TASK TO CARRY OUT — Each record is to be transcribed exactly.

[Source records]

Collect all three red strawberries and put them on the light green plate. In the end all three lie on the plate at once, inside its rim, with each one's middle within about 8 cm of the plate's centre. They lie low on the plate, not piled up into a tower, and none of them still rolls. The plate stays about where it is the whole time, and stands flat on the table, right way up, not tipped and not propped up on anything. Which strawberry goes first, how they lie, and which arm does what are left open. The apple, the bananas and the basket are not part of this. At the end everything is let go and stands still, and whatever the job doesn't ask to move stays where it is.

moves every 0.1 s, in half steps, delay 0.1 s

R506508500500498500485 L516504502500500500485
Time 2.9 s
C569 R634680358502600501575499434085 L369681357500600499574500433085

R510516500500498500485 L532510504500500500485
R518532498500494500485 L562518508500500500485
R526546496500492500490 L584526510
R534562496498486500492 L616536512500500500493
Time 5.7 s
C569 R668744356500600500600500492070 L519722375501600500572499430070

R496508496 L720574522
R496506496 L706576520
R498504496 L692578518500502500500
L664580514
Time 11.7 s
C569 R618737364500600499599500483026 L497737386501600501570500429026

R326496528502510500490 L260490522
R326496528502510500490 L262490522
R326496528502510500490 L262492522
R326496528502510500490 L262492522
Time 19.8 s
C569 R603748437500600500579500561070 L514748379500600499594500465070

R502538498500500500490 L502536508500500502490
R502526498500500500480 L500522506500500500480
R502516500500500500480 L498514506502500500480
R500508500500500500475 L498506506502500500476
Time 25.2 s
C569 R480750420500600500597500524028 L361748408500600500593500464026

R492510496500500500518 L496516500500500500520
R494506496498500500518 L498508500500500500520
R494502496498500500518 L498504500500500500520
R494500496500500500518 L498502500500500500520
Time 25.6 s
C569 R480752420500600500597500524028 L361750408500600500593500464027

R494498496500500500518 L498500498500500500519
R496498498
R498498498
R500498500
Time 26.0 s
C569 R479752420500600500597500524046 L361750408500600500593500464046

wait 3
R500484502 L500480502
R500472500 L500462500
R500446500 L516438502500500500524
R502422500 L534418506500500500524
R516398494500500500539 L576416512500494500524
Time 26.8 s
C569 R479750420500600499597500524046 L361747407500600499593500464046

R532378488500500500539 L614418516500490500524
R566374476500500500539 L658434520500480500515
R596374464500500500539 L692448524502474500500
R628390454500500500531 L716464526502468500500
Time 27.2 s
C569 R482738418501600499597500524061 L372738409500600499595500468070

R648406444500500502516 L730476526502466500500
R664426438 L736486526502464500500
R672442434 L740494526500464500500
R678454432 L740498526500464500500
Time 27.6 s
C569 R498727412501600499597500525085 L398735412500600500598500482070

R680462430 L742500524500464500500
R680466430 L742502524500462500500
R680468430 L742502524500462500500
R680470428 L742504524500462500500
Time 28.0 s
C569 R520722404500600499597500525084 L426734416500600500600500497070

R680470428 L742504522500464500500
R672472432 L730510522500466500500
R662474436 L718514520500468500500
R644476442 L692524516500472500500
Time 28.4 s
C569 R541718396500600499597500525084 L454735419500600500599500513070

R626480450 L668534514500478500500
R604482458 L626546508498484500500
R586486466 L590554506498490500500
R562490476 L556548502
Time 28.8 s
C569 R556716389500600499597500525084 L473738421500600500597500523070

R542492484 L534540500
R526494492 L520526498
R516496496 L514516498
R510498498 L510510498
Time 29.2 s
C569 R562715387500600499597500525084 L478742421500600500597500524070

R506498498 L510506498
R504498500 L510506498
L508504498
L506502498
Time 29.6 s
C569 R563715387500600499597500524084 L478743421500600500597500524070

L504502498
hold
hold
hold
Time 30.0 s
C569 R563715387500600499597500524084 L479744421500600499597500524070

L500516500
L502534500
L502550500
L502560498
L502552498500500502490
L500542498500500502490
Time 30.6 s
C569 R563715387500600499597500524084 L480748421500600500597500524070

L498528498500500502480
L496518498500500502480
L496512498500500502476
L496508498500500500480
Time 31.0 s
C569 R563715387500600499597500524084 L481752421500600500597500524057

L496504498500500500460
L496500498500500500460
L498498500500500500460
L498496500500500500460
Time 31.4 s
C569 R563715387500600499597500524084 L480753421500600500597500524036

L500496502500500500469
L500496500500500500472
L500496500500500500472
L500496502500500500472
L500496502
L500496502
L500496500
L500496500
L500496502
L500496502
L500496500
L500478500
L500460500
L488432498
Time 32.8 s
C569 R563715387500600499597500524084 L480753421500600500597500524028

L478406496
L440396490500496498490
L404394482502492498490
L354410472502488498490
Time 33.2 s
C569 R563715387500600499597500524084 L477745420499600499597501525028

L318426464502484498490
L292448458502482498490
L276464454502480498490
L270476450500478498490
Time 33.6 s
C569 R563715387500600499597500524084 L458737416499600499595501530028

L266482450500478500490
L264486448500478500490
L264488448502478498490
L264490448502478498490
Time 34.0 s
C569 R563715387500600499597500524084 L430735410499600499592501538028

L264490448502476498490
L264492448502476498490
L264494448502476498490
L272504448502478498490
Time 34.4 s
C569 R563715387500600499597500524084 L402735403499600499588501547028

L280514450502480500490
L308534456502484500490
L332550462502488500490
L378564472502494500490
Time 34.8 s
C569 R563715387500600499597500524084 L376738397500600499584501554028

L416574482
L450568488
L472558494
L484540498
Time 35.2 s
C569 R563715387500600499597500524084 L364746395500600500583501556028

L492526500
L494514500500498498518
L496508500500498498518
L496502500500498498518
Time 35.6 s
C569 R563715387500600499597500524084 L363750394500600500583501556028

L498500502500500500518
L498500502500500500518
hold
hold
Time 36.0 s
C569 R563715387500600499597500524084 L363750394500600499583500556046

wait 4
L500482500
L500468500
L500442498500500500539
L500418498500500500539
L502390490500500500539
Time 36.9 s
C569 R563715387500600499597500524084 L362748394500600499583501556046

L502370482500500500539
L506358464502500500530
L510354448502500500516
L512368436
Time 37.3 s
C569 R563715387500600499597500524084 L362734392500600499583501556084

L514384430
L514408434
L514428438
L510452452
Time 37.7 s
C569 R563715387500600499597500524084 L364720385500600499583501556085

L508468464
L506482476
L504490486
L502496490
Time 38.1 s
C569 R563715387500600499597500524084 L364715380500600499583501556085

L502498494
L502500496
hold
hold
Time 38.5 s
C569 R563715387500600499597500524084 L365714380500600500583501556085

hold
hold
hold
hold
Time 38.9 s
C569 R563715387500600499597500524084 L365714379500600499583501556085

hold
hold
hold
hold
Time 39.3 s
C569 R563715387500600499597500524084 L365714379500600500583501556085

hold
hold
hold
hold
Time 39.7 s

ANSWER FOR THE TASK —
Collect all three red strawberries and put them on the light green plate. In the end all three lie on the plate at once, inside its rim, with each one's middle within about 8 cm of the plate's centre. They lie low on the plate, not piled up into a tower, and none of them still rolls. The plate stays about where it is the whole time, and stands flat on the table, right way up, not tipped and not propped up on anything. Which strawberry goes first, how they lie, and which arm does what are left open. The apple, the bananas and the basket are not part of this. At the end everything is let go and stands still, and whatever the job doesn't ask to move stays where it is.

moves every 0.1 s, in half steps, delay 0.1 s

R506508500500498500485 L516504502500500500485
Time 2.9 s
C569 R634680358502600501575499434085 L369681357500600499574500433085

R510516500500498500485 L532510504500500500485
R518532498500494500485 L562518508500500500485
R526546496500492500490 L584526510
R534562496498486500492 L616536512500500500493
Time 5.7 s
C569 R668744356500600500600500492070 L519722375501600500572499430070

R496508496 L720574522
R496506496 L706576520
R498504496 L692578518500502500500
L664580514
Time 11.7 s
C569 R618737364500600499599500483026 L497737386501600501570500429026

R326496528502510500490 L260490522
R326496528502510500490 L262490522
R326496528502510500490 L262492522
R326496528502510500490 L262492522
Time 19.8 s
C569 R603748437500600500579500561070 L514748379500600499594500465070

R502538498500500500490 L502536508500500502490
R502526498500500500480 L500522506500500500480
R502516500500500500480 L498514506502500500480
R500508500500500500475 L498506506502500500476
Time 25.2 s
C569 R480750420500600500597500524028 L361748408500600500593500464026

R492510496500500500518 L496516500500500500520
R494506496498500500518 L498508500500500500520
R494502496498500500518 L498504500500500500520
R494500496500500500518 L498502500500500500520
Time 25.6 s
C569 R480752420500600500597500524028 L361750408500600500593500464027

R494498496500500500518 L498500498500500500519
R496498498
R498498498
R500498500
Time 26.0 s
C569 R479752420500600500597500524046 L361750408500600500593500464046

wait 3
R500484502 L500480502
R500472500 L500462500
R500446500 L516438502500500500524
R502422500 L534418506500500500524
R516398494500500500539 L576416512500494500524
Time 26.8 s
C569 R479750420500600499597500524046 L361747407500600499593500464046

R532378488500500500539 L614418516500490500524
R566374476500500500539 L658434520500480500515
R596374464500500500539 L692448524502474500500
R628390454500500500531 L716464526502468500500
Time 27.2 s
C569 R482738418501600499597500524061 L372738409500600499595500468070

R648406444500500502516 L730476526502466500500
R664426438 L736486526502464500500
R672442434 L740494526500464500500
R678454432 L740498526500464500500
Time 27.6 s
C569 R498727412501600499597500525085 L398735412500600500598500482070

R680462430 L742500524500464500500
R680466430 L742502524500462500500
R680468430 L742502524500462500500
R680470428 L742504524500462500500
Time 28.0 s
C569 R520722404500600499597500525084 L426734416500600500600500497070

R680470428 L742504522500464500500
R672472432 L730510522500466500500
R662474436 L718514520500468500500
R644476442 L692524516500472500500
Time 28.4 s
C569 R541718396500600499597500525084 L454735419500600500599500513070

R626480450 L668534514500478500500
R604482458 L626546508498484500500
R586486466 L590554506498490500500
R562490476 L556548502
Time 28.8 s
C569 R556716389500600499597500525084 L473738421500600500597500523070

R542492484 L534540500
R526494492 L520526498
R516496496 L514516498
R510498498 L510510498
Time 29.2 s
C569 R562715387500600499597500525084 L478742421500600500597500524070

R506498498 L510506498
R504498500 L510506498
L508504498
L506502498
Time 29.6 s
C569 R563715387500600499597500524084 L478743421500600500597500524070

L504502498
hold
hold
hold
Time 30.0 s
C569 R563715387500600499597500524084 L479744421500600499597500524070

L500516500
L502534500
L502550500
L502560498
L502552498500500502490
L500542498500500502490
Time 30.6 s
C569 R563715387500600499597500524084 L480748421500600500597500524070

L498528498500500502480
L496518498500500502480
L496512498500500502476
L496508498500500500480
Time 31.0 s
C569 R563715387500600499597500524084 L481752421500600500597500524057

L496504498500500500460
L496500498500500500460
L498498500500500500460
L498496500500500500460
Time 31.4 s
C569 R563715387500600499597500524084 L480753421500600500597500524036

L500496502500500500469
L500496500500500500472
L500496500500500500472
L500496502500500500472
L500496502
L500496502
L500496500
L500496500
L500496502
L500496502
L500496500
L500478500
L500460500
L488432498
Time 32.8 s
C569 R563715387500600499597500524084 L480753421500600500597500524028

L478406496
L440396490500496498490
L404394482502492498490
L354410472502488498490
Time 33.2 s
C569 R563715387500600499597500524084 L477745420499600499597501525028

L318426464502484498490
L292448458502482498490
L276464454502480498490
L270476450500478498490
Time 33.6 s
C569 R563715387500600499597500524084 L458737416499600499595501530028

L266482450500478500490
L264486448500478500490
L264488448502478498490
L264490448502478498490
Time 34.0 s
C569 R563715387500600499597500524084 L430735410499600499592501538028

L264490448502476498490
L264492448502476498490
L264494448502476498490
L272504448502478498490
Time 34.4 s
C569 R563715387500600499597500524084 L402735403499600499588501547028

L280514450502480500490
L308534456502484500490
L332550462502488500490
L378564472502494500490
Time 34.8 s
C569 R563715387500600499597500524084 L376738397500600499584501554028

L416574482
L450568488
L472558494
L484540498
Time 35.2 s
C569 R563715387500600499597500524084 L364746395500600500583501556028

L492526500
L494514500500498498518
L496508500500498498518
L496502500500498498518
Time 35.6 s
C569 R563715387500600499597500524084 L363750394500600500583501556028

L498500502500500500518
L498500502500500500518
hold
hold
Time 36.0 s
C569 R563715387500600499597500524084 L363750394500600499583500556046

wait 4
L500482500
L500468500
L500442498500500500539
L500418498500500500539
L502390490500500500539
Time 36.9 s
C569 R563715387500600499597500524084 L362748394500600499583501556046

L502370482500500500539
L506358464502500500530
L510354448502500500516
L512368436
Time 37.3 s
C569 R563715387500600499597500524084 L362734392500600499583501556084

L514384430
L514408434
L514428438
L510452452
Time 37.7 s
C569 R563715387500600499597500524084 L364720385500600499583501556085

L508468464
L506482476
L504490486
L502496490
Time 38.1 s
C569 R563715387500600499597500524084 L364715380500600499583501556085

L502498494
L502500496
hold
hold
Time 38.5 s
C569 R563715387500600499597500524084 L365714380500600500583501556085

hold
hold
hold
hold
Time 38.9 s
C569 R563715387500600499597500524084 L365714379500600499583501556085

hold
hold
hold
hold
Time 39.3 s
C569 R563715387500600499597500524084 L365714379500600500583501556085

hold
hold
hold
hold
Time 39.7 s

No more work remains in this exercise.